A scathing review of a POS and dangerous Klein tester

My best Fluke may not make it. It powers up with a new battery, but it was somewhat warm, and the battery leaked. The others I have in the basement are "smokey."

So I thought I'd buy an inexpensive tester to get by until I get something better, or see about getting the Flukes cleaned up. I bought the small one, could not really see in the package very well. It turns out:

For reference, the meter is about 5" long x 1 1/2 wide, and a bit difficult to juggle, but the POS and dangerous part is this: The leads from point to entrance in the tool are only 9" and there is no way, as in popular testers, to insert one test prod into the rear of the case so that the entire tool can be hung on to and used as a prod.
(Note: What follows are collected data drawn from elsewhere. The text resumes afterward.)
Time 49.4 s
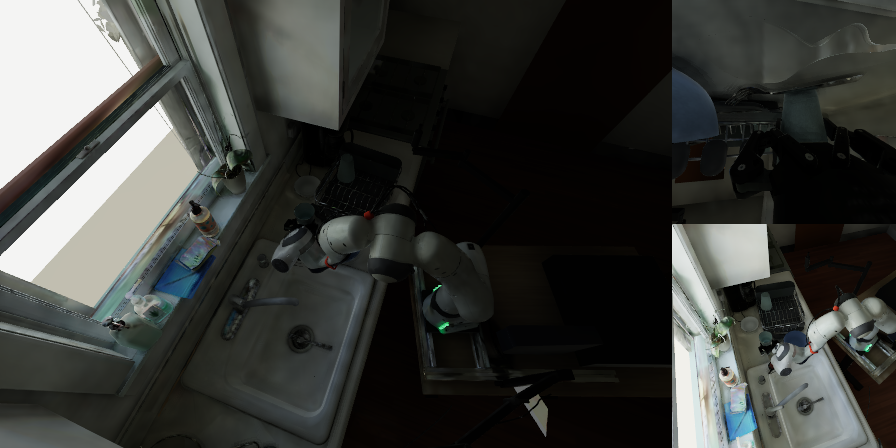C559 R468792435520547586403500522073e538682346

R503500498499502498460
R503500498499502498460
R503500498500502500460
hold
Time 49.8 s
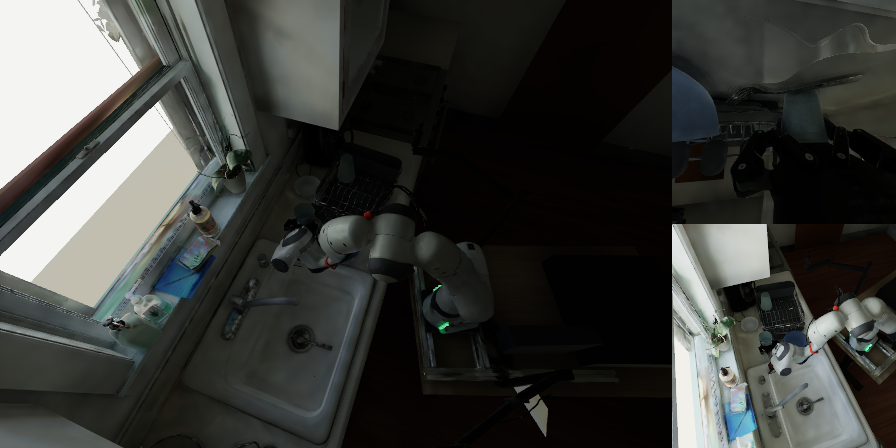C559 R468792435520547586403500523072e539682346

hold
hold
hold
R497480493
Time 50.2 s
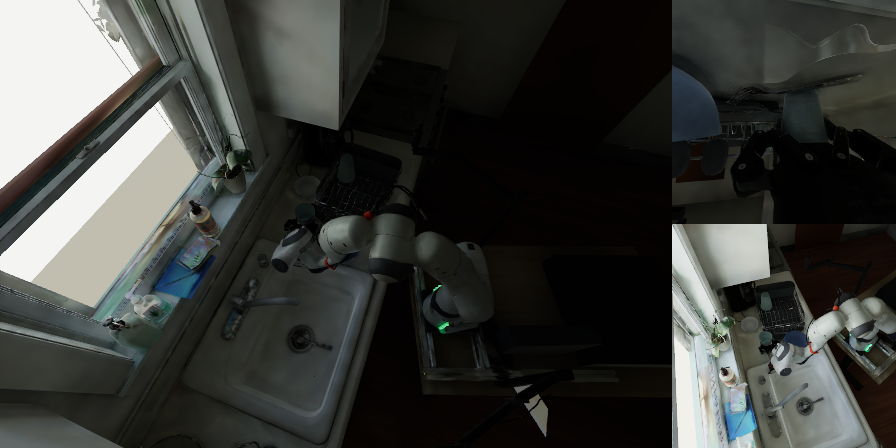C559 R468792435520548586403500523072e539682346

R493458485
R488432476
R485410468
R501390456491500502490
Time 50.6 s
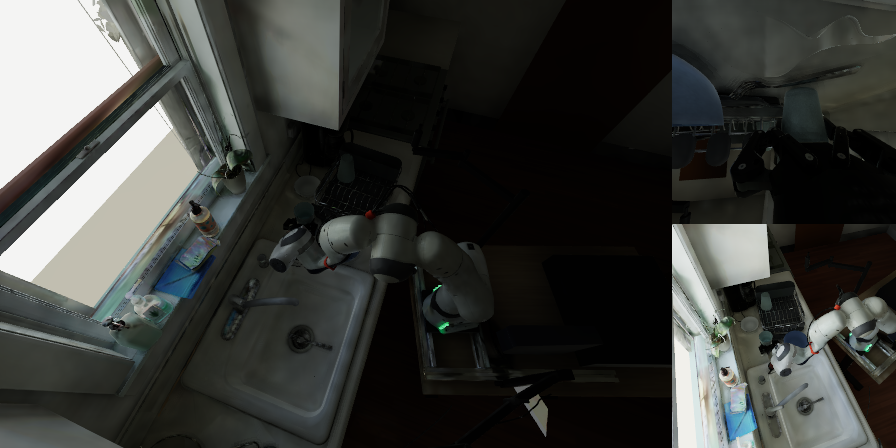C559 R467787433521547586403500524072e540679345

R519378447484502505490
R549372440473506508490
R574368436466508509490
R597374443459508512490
Worse, the test prods are only about 2 5/8 OAL so getting your fingers tangled in something is a possibility. So here you are, trying to reach a hot spot in the box, etc, while dangling this miserable toy, and trying to keep it dangling so that you can see the lights. The leads are nowhere near long enough. And why in hell does it need a battery? I had a tester, decades ago, with scaled lights and it needed no battery. And I actually FOUND my old solenoid type tester, a Knopp K60. NO BATTERY!!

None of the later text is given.